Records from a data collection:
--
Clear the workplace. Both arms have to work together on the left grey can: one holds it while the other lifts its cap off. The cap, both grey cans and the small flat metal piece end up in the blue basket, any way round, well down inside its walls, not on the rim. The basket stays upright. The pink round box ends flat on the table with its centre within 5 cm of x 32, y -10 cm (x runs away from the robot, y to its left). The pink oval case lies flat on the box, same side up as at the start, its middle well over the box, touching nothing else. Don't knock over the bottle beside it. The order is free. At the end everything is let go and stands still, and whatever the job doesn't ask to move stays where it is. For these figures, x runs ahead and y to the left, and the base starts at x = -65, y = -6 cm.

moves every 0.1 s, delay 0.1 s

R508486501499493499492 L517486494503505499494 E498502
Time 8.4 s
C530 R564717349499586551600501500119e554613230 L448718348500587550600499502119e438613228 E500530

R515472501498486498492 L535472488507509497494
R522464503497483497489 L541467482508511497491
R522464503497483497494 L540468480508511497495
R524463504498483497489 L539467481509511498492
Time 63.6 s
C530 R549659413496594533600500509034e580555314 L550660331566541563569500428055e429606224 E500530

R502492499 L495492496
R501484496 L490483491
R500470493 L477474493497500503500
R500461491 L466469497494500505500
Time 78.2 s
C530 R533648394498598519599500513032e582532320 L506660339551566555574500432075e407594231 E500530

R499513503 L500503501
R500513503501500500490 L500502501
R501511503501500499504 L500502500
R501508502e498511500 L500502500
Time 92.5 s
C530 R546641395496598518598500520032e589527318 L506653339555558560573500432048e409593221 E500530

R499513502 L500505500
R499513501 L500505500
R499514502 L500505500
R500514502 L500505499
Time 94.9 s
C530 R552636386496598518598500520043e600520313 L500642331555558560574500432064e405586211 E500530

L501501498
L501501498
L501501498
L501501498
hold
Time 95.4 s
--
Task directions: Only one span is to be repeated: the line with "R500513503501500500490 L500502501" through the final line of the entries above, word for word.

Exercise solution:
R500513503501500500490 L500502501
R501511503501500499504 L500502500
R501508502e498511500 L500502500
Time 92.5 s
C530 R546641395496598518598500520032e589527318 L506653339555558560573500432048e409593221 E500530

R499513502 L500505500
R499513501 L500505500
R499514502 L500505500
R500514502 L500505499
Time 94.9 s
C530 R552636386496598518598500520043e600520313 L500642331555558560574500432064e405586211 E500530

L501501498
L501501498
L501501498
L501501498
hold
Time 95.4 s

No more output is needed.